I have a couple of editorial comments. There's no response required to this; I just want to be clear about the record on this.
My issue in bringing forward the political accord—and I clearly must have hit a sore spot with the government—was more about the fact that there's a history, and not necessarily just with the Conservatives. I only went back a couple of years, but I'm sure if I went back decades I'd find any number of political accords broken by any number of governments. The context in which I was raising the political accord was more around the fact that when the next government comes into place after we have an election...whether people would actually trust it to honour a political accord that a previous government had signed. That's just an editorial comment.

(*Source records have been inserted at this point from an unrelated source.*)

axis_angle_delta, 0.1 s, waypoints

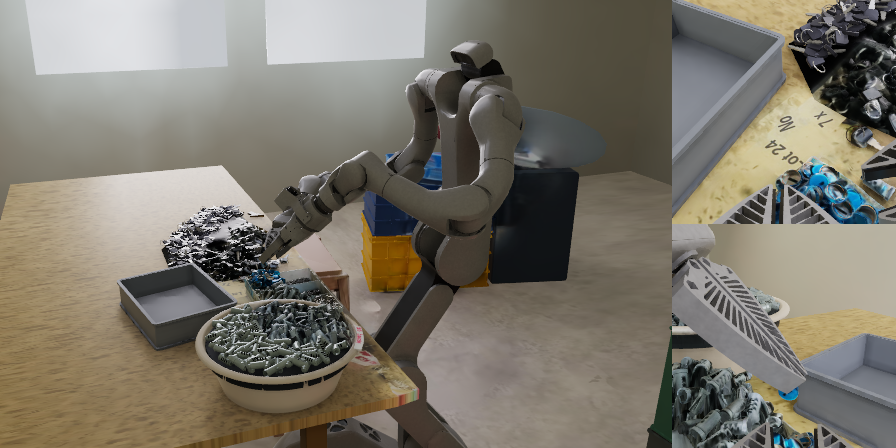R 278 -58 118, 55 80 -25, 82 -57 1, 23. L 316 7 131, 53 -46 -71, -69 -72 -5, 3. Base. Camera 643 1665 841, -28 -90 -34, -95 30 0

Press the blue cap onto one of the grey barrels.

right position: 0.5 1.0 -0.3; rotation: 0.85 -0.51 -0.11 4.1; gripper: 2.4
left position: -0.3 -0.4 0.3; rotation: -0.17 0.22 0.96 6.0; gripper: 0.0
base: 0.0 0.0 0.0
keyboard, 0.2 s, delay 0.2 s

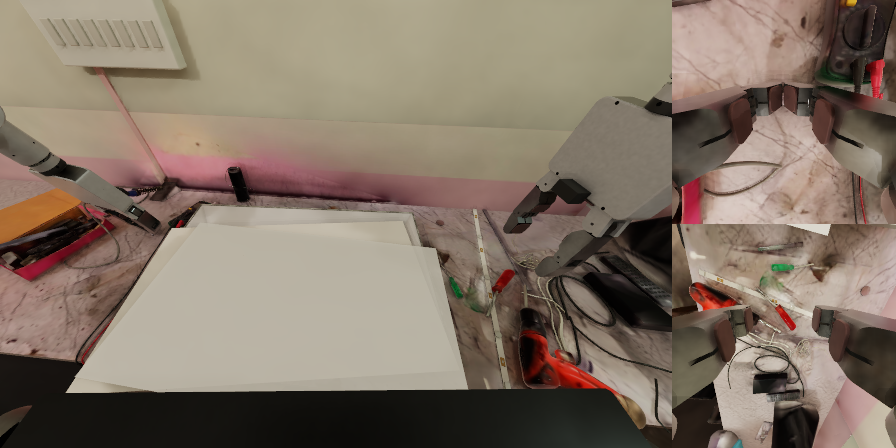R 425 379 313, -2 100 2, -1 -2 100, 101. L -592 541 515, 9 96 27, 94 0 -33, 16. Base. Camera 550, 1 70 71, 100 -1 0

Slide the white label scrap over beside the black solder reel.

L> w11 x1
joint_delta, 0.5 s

I want to come back to consultation for a moment. I don't have the precise definition, but the Supreme Court has directed that consultation must be meaningful, require much more than the mere sharing of information, be substantive, have a procedural component, and require the participation of first nations people in the decisions that affect them.
Any body that is drafting legislation is somewhat hampered by its ability to take the legislation out to the broader public before it's tabled in the House of Commons. I don't have the terms of reference that the AFN was tasked with, but we heard from people who came before the committee on Monday that the AFN was told it could not share the information before it was tabled in the House of Commons.

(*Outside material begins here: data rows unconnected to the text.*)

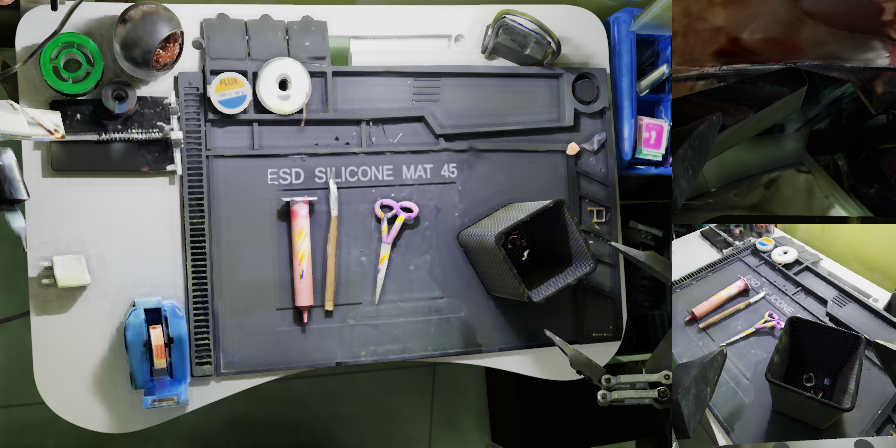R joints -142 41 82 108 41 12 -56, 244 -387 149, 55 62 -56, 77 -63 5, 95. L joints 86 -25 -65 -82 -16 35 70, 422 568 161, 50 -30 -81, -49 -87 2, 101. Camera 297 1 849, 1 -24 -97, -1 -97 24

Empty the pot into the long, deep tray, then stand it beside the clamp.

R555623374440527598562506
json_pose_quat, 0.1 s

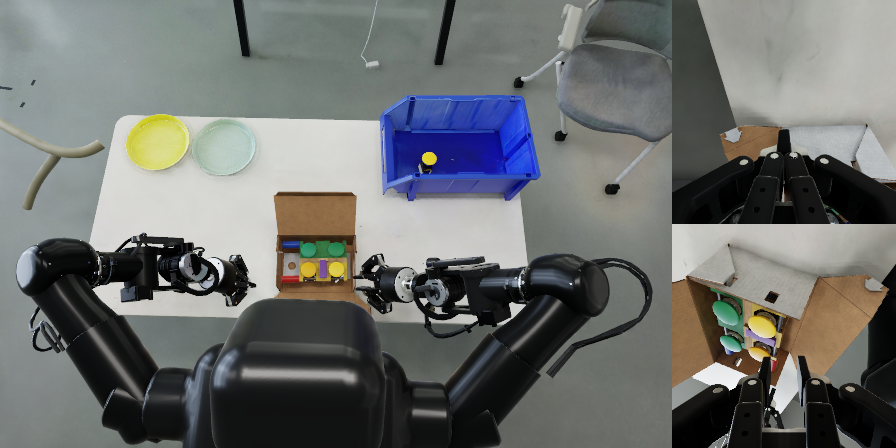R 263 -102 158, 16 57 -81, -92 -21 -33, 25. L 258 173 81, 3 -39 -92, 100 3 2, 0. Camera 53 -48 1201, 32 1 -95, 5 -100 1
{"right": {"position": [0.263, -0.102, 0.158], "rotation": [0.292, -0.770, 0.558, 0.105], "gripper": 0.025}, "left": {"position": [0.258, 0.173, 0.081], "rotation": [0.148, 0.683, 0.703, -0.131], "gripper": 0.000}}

I don't recall the exact date that it was in the House of Commons, but I think it was early December. Given that there was a special chiefs assembly on December 11, with other things intervening there was no possibility to have a fulsome consultation. The Assembly of First Nations was limited—and I can't speak on its behalf, but from my understanding of the legislative process, it was limited—in what it was able to do.

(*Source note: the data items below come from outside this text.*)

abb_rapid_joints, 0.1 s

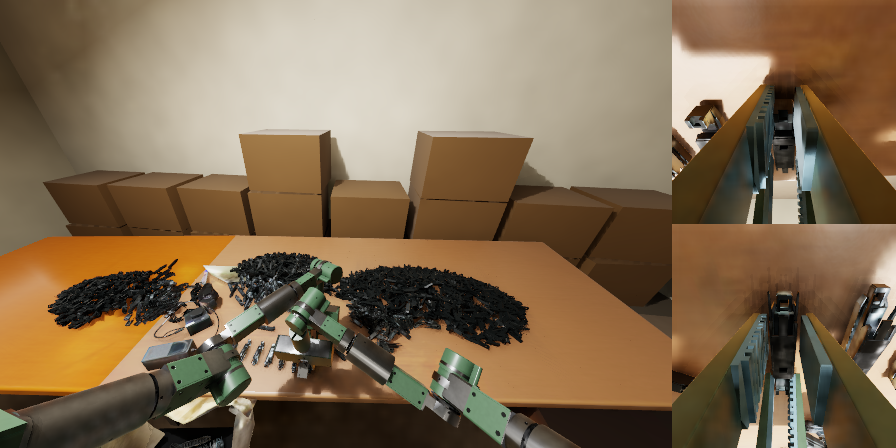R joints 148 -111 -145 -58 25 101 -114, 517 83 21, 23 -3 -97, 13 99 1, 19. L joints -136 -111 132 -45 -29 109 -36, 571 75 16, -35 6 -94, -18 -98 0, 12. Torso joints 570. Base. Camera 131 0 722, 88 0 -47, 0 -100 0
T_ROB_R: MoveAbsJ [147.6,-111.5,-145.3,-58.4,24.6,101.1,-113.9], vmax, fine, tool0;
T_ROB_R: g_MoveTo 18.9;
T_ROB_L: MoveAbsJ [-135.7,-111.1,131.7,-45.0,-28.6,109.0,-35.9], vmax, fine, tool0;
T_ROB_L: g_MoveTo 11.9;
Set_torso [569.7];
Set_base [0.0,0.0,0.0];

Given those limited kinds of circumstances, we're now in a position of having to ask people what they would like to see done differently with this piece of legislation. I would argue that what we're doing now is not consultation. It's certainly hearing from witness, but in terms of what we've heard from first nations from coast to coast to coast--from Inuit and Métis--what constitutes consultation is simply not going out and saying to people, “Well, this is what we're up to. What do you think?”
I wonder if you could comment. If the time and resources had been available, what could a consultation process that developed a more comfortable bill have looked like?